In the policy analyses, we made several assumptions: that bariatric surgery had no effects on QALYs through anything other than its effect on BMI, including no perioperative mortality or side effects (though complications of bariatric surgery on total healthcare costs up to 5 years were included in the cost of surgery); that the estimated BMI reduction from bariatric surgery would be maintained over 20 years; and that both UK Biobank and the Health Survey for England were representative of the population of England and Wales. These assumptions appear justifiable, as the average effect of bariatric surgery on QALYs over 20 years is likely relatively low, bariatric surgery has shown a consistent reduction in BMI up to 20 years [56,57], and the Health Survey for England is nationally representative [1,2].

However, despite its size, UK Biobank is not representative of the UK population as participants tend to be wealthier and healthier compared to the country on average [62]. It therefore likely that we have underestimated the true costs of BMI, as wealthier and healthier people may be more resistant to any detrimental effects of increased BMI. As obesity is more common in lower socioeconomic groups [63], our results suggest that obesity may be causally related to inequalities in quality of life.

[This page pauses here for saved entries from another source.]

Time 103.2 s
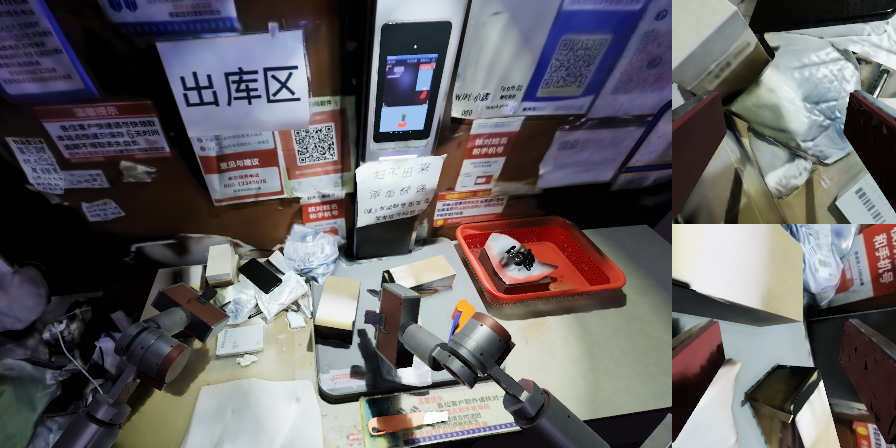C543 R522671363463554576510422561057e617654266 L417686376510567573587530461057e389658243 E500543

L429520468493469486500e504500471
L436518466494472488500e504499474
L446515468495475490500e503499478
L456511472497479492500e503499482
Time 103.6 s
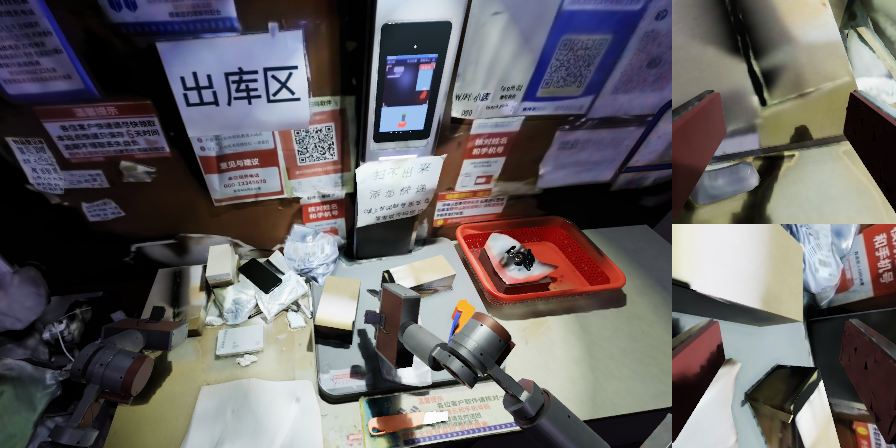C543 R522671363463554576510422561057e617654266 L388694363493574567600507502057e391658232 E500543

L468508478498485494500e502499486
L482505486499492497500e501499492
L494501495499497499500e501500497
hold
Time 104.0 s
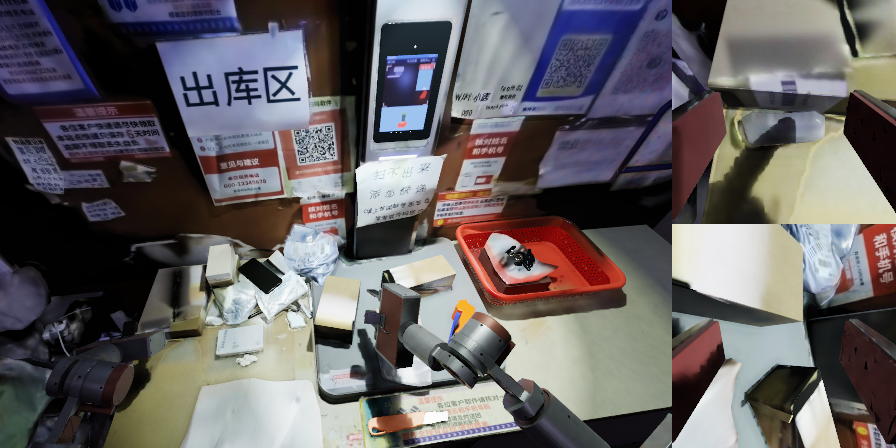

Although mendelian randomisation is likely to be less affected by confounding and reverse causality than conventional multivariable adjusted analyses, an important potential source of bias in these analyses is family-level effects. Recent evidence suggests that assortative mating and dynastic effects can lead to bias in mendelian randomisation effect estimates [54], though within-family mendelian randomisation studies can account for some of these biases. Our within-family sensitivity analyses showed that the effect of BMI on QALYs was consistent with the main analysis, though the effect of BMI on total healthcare costs was reduced. However, statistical power was limited in these analyses, and confidence intervals were wide. Additionally, there is evidence of a geographic structure in the UK Biobank genotype data that cannot be accounted for using adjustment for principal components, which may also have biased our analyses [64].